The patient experience will be elevated. In addition to all the highly specialized services being co-located in one convenient location for patients, we are seeking to take advantage of advancement in modern technology. There will be Bluetooth-enabled wayfinding, concierges will be waiting upon a patient’s arrival, scheduling will be simplified and communication back to the patient and their caregivers will be enhanced in clinically appropriate ways. Additionally, educational videos will be provided at key points in time for support and reinforcement that the treatment journey they are on is based upon internationally derived, best-in-class standards of care. With this, patients can walk in and breathe a sigh of relief that HFCI staff and volunteers are there to make their experience seamless and with an aim on reducing stress so patients can focus on healing and fighting their battle with cancer.
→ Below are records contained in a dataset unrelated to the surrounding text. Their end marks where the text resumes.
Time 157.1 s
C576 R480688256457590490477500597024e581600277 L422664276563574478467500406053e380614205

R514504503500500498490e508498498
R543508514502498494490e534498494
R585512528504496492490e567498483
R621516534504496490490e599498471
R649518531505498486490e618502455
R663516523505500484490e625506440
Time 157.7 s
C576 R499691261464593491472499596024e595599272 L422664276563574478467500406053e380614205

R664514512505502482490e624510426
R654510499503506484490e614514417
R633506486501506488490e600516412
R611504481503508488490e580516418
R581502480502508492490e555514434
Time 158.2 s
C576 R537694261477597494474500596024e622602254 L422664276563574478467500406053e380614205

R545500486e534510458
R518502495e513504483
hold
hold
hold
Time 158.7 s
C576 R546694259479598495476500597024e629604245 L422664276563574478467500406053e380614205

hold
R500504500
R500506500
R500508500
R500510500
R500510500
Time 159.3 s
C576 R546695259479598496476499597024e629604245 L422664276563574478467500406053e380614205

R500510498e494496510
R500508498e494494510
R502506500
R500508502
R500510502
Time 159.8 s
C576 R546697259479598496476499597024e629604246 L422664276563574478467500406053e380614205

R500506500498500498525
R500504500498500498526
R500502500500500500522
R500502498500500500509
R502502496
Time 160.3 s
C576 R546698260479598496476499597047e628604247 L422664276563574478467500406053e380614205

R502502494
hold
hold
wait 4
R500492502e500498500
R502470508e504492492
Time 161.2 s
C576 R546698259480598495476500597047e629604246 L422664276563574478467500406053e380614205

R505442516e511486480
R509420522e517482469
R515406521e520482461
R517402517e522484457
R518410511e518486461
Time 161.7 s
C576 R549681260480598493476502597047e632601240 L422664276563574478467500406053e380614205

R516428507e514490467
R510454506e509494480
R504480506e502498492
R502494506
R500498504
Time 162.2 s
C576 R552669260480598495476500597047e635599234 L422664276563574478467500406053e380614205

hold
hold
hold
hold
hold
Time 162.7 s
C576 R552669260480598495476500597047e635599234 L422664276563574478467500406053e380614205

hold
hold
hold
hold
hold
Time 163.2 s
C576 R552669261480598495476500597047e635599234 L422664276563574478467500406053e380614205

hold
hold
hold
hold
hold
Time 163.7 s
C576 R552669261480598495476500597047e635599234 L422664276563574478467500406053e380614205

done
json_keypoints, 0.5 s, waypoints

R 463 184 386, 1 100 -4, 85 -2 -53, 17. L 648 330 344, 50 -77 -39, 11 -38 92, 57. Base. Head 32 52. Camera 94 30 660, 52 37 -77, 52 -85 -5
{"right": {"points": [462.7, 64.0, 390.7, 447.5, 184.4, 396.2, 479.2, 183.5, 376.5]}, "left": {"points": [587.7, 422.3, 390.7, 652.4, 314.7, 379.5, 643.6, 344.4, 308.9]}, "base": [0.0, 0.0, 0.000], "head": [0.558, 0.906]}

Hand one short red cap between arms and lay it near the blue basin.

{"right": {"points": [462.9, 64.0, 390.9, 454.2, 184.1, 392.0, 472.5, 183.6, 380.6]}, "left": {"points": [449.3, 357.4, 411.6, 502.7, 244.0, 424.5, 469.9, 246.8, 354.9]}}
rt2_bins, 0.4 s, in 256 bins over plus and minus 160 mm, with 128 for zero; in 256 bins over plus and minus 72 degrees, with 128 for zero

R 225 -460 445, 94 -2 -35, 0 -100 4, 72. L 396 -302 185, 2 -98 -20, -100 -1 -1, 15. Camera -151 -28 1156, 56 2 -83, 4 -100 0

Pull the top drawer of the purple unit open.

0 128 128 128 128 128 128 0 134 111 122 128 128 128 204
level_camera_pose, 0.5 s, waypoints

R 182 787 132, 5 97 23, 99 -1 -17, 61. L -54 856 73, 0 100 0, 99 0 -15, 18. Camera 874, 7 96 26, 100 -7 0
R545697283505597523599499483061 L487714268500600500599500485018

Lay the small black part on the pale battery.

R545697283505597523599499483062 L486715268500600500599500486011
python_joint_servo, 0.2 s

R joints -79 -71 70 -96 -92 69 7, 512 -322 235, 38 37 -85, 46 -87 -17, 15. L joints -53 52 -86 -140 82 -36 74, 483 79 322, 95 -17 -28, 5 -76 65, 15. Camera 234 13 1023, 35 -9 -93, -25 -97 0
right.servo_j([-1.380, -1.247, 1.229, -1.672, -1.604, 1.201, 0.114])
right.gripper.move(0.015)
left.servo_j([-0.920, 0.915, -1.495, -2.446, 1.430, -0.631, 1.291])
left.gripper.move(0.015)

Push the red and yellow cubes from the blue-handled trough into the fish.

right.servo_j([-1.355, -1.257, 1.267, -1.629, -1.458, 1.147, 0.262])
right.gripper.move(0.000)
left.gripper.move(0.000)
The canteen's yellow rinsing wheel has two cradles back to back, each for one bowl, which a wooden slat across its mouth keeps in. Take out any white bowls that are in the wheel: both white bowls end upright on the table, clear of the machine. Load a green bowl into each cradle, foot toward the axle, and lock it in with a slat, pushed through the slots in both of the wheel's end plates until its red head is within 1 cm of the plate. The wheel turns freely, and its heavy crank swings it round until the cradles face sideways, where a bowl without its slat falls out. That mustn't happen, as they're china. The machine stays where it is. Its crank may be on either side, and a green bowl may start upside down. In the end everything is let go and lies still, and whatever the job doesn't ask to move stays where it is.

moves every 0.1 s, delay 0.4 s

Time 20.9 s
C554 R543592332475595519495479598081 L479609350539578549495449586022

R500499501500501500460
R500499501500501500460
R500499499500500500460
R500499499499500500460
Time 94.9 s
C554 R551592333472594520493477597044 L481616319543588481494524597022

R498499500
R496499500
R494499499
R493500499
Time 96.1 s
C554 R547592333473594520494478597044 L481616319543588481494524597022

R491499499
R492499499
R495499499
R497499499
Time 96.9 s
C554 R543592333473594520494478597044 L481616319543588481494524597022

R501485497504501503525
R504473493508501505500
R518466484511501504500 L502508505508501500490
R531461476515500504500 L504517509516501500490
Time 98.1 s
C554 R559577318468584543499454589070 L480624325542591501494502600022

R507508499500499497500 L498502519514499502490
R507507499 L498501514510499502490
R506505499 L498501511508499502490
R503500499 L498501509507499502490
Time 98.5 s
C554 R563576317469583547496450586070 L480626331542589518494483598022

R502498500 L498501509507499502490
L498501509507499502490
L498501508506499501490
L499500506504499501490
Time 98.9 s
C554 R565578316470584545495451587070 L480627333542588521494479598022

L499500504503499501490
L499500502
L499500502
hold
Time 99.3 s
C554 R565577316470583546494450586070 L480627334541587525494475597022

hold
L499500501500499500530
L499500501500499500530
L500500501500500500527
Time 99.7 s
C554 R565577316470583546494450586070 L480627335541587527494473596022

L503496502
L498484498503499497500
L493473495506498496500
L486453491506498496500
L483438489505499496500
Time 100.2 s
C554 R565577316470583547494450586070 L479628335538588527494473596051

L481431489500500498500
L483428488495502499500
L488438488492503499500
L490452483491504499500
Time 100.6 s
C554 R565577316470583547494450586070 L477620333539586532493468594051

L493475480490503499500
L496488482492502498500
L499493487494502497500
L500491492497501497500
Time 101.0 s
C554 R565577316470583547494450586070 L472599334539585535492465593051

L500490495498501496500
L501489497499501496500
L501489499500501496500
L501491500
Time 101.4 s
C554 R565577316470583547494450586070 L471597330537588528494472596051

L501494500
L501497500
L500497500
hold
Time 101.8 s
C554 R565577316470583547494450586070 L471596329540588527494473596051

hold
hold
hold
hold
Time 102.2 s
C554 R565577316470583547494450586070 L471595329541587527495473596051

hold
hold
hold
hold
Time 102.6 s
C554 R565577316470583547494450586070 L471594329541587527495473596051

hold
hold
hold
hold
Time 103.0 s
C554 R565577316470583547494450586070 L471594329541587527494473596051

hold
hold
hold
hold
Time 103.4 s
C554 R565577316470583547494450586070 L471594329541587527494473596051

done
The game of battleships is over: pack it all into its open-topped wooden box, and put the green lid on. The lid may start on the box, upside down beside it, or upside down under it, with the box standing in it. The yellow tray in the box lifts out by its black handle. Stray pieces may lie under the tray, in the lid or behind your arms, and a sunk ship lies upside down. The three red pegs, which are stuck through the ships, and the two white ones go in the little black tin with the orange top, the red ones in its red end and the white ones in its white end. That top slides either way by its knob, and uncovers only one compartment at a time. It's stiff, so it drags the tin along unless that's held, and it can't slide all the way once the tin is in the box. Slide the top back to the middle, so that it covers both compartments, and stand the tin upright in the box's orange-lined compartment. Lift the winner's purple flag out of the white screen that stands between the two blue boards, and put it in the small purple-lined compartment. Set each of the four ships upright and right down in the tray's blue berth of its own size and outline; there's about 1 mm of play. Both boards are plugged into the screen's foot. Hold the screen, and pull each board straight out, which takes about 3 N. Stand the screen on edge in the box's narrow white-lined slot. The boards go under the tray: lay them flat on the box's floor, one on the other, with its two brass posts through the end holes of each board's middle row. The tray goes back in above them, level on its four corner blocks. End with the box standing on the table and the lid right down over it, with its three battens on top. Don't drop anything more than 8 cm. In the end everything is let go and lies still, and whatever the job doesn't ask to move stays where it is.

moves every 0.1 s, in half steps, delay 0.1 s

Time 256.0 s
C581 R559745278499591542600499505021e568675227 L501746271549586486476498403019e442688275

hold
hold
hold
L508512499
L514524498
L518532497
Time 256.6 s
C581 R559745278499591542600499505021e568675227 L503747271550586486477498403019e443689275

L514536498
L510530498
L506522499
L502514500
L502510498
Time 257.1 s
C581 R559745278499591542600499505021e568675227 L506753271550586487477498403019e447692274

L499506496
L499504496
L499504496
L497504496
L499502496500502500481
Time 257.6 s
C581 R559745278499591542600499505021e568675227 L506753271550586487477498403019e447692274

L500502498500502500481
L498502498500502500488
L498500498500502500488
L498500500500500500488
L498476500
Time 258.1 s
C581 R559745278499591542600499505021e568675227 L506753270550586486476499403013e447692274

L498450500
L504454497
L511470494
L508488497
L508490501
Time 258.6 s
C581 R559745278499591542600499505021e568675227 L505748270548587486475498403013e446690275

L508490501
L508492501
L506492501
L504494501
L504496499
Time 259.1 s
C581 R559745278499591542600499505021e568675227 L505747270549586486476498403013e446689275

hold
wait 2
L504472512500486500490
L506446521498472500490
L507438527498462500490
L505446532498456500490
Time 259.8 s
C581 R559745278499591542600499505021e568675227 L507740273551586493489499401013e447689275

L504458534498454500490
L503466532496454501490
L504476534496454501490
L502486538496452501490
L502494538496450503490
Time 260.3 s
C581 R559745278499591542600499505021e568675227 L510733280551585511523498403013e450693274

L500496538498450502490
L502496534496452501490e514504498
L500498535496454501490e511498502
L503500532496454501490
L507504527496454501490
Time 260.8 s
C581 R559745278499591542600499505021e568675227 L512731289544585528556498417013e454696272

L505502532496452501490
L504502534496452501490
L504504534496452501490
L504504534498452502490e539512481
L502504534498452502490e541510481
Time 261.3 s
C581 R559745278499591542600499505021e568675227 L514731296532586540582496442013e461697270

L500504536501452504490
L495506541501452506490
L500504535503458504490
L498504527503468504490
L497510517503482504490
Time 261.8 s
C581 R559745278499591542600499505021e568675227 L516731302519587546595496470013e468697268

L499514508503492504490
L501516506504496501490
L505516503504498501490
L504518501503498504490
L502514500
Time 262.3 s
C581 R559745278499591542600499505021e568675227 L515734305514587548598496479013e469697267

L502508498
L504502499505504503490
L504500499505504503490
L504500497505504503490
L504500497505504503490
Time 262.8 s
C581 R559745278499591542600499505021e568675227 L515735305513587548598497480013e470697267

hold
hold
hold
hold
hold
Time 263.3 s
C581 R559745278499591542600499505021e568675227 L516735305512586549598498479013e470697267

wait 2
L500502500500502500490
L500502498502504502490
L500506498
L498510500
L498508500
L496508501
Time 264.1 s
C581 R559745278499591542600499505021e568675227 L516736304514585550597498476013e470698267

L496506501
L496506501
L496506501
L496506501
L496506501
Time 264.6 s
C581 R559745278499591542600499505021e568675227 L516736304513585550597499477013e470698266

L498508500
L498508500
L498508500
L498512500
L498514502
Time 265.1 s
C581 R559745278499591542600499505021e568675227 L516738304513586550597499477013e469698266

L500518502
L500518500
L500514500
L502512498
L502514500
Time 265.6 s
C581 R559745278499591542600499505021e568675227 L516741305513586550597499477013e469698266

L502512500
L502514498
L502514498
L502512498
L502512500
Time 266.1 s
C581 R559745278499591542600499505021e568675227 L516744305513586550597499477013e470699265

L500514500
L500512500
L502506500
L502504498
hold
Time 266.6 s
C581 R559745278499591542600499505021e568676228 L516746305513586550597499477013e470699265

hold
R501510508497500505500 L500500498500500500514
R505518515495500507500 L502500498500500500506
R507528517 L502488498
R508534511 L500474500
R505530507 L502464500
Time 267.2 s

HCB News: Can you give us any details on what a successful first few years of the new cancer pavilion would be?
We’ve built into the design of the building the capability to build vertically another three stories. If we have done our job as an institute correctly, spreading the word across the country that our cancer care offering is a preeminent enterprise, then even before we open the doors in early 2020, we will have invested in building the additional three floors or 75,000 square feet. One of our objectives will have [been] accomplished before the ribbon is cut. This will prove we are making a huge impact on cancer care for cancer patients of Michigan and the U.S.